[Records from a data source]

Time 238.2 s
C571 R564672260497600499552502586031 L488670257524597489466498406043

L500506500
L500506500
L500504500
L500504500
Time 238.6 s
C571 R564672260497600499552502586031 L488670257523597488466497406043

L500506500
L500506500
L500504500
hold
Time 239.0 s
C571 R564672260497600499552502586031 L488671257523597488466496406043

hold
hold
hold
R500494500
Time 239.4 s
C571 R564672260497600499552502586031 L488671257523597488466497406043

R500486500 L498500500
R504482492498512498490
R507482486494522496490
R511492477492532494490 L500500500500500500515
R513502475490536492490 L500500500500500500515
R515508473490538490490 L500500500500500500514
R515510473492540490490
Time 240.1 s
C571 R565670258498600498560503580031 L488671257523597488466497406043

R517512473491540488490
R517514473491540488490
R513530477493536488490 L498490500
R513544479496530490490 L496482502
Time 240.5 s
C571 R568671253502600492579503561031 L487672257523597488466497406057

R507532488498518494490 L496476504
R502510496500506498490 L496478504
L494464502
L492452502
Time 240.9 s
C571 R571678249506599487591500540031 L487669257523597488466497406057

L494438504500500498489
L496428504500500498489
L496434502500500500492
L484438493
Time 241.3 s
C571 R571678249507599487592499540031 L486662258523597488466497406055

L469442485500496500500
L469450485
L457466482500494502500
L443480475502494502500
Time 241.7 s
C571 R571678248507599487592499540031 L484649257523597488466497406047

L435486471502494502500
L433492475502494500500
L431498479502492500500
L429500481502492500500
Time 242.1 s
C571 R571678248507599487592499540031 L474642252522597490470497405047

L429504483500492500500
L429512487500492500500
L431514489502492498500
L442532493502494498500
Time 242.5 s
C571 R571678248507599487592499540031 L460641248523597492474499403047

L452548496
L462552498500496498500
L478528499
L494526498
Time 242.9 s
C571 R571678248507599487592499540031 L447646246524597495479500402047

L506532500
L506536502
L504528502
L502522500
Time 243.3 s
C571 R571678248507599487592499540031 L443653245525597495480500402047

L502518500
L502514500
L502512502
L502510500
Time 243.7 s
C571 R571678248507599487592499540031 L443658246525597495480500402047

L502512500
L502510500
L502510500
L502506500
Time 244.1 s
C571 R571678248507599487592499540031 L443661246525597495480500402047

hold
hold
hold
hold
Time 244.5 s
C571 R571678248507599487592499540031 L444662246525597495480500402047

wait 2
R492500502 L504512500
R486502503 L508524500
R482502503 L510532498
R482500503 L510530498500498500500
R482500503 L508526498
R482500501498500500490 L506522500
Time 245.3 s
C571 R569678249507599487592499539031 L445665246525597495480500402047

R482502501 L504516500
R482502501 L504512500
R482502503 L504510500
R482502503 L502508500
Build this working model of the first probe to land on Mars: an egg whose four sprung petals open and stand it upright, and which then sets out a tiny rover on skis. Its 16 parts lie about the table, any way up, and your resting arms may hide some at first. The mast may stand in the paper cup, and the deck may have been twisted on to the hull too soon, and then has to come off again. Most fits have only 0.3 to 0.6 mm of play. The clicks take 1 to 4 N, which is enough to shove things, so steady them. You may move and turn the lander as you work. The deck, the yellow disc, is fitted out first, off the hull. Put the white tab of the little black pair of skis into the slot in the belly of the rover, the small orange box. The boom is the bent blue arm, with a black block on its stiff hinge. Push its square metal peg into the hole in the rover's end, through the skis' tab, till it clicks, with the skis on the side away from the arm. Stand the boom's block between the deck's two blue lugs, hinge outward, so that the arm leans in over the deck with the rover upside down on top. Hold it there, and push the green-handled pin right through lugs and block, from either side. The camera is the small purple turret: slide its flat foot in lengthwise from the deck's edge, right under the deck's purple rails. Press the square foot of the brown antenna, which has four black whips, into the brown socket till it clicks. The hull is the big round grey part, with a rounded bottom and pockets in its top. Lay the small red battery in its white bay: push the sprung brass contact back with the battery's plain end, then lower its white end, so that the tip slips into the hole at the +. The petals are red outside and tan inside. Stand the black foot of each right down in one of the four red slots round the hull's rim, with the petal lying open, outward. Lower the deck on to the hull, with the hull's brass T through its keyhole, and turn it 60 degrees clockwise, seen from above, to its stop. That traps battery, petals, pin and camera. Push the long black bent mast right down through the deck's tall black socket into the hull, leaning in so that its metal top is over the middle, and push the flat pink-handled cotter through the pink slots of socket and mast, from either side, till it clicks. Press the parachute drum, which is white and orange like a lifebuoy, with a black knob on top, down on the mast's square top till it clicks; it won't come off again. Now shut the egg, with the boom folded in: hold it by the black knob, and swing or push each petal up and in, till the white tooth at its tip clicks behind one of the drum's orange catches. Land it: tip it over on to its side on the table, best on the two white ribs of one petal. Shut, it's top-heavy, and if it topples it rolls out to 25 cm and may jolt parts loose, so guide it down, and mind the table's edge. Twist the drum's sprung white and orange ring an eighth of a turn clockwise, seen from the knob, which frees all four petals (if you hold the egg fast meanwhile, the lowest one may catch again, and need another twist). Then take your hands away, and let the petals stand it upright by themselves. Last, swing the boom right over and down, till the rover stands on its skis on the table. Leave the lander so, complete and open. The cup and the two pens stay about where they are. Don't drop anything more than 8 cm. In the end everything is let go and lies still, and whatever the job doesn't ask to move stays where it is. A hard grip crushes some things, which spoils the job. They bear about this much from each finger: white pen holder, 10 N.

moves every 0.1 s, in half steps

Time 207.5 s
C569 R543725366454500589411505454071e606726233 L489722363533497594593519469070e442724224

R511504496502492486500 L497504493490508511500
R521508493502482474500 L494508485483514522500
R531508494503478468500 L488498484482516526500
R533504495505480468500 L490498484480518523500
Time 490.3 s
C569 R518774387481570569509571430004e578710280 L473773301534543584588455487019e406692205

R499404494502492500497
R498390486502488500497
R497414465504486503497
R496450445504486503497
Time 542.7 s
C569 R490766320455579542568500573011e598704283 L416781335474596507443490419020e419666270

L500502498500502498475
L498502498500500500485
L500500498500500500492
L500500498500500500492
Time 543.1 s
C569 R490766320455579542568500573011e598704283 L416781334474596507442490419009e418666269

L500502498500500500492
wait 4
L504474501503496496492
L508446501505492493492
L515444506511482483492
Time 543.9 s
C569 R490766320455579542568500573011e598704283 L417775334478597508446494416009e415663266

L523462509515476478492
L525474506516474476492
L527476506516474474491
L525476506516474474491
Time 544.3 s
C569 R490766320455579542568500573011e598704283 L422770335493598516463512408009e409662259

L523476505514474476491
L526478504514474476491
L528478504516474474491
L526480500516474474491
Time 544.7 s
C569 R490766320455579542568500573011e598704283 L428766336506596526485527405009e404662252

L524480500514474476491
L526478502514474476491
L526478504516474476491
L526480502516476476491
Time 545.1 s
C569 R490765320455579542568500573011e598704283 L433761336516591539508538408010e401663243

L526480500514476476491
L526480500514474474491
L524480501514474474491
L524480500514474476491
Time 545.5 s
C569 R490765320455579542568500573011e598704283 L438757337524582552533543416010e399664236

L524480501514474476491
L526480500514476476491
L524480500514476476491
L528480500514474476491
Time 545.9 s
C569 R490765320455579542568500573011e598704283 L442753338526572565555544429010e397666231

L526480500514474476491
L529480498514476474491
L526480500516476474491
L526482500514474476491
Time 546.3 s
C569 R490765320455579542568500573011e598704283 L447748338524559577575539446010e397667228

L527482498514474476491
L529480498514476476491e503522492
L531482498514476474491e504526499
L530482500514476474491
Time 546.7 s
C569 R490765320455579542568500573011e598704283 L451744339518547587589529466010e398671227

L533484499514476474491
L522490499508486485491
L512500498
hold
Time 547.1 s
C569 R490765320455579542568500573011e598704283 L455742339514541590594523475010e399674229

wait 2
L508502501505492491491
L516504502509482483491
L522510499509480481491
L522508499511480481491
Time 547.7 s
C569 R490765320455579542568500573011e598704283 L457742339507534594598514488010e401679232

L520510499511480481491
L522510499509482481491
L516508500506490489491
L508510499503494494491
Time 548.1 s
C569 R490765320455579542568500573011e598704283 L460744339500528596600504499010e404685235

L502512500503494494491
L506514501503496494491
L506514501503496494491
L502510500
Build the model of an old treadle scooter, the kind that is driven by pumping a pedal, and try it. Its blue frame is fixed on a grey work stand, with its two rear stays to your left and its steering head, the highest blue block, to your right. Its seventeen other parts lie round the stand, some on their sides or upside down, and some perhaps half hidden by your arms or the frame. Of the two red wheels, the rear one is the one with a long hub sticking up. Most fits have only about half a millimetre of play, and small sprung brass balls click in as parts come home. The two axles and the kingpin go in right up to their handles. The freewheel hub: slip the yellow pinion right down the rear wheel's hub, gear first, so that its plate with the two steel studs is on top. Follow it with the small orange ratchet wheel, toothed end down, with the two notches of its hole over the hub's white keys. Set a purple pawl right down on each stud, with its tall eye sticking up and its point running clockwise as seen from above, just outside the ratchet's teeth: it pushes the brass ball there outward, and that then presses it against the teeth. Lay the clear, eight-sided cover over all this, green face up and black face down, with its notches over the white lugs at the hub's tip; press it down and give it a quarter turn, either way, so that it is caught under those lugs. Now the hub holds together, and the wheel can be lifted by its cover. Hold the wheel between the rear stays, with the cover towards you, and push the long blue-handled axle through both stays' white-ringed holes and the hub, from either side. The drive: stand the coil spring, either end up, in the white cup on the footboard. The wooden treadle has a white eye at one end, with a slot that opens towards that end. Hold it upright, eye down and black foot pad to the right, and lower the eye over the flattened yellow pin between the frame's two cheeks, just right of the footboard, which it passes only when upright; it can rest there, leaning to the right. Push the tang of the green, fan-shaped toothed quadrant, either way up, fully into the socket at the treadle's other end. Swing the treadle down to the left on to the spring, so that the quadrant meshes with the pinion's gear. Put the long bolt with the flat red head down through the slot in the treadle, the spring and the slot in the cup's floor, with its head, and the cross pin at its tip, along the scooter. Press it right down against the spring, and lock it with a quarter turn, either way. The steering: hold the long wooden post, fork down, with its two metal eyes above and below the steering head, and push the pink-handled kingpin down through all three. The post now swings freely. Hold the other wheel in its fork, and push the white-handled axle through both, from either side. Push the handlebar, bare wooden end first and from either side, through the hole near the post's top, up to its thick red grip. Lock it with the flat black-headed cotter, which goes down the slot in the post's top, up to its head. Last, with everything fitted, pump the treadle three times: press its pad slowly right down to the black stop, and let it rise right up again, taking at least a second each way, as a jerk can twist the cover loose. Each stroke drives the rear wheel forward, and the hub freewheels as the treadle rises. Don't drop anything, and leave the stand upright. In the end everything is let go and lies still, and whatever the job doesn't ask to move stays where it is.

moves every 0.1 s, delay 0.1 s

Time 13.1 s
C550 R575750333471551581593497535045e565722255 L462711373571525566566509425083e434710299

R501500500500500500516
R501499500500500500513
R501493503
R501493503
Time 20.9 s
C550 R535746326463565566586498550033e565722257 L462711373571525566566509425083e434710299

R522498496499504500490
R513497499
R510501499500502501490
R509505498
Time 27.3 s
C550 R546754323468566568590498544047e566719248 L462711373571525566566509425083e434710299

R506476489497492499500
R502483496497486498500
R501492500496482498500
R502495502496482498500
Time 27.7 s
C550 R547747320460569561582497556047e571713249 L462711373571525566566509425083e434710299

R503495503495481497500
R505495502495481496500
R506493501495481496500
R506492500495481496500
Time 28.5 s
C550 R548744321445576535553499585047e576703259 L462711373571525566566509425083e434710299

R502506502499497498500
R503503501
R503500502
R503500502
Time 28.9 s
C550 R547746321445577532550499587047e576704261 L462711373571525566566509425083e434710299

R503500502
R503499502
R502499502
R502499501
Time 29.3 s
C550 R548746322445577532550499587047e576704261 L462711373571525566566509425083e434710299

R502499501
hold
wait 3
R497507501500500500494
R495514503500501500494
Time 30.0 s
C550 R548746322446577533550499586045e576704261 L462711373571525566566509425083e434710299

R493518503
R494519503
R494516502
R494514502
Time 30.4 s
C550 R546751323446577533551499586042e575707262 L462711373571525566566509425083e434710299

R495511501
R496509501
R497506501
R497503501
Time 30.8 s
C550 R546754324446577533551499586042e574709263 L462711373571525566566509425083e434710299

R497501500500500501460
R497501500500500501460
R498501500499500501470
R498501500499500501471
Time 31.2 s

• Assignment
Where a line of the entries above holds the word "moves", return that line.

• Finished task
moves every 0.1 s, in half steps
moves every 0.1 s, delay 0.1 s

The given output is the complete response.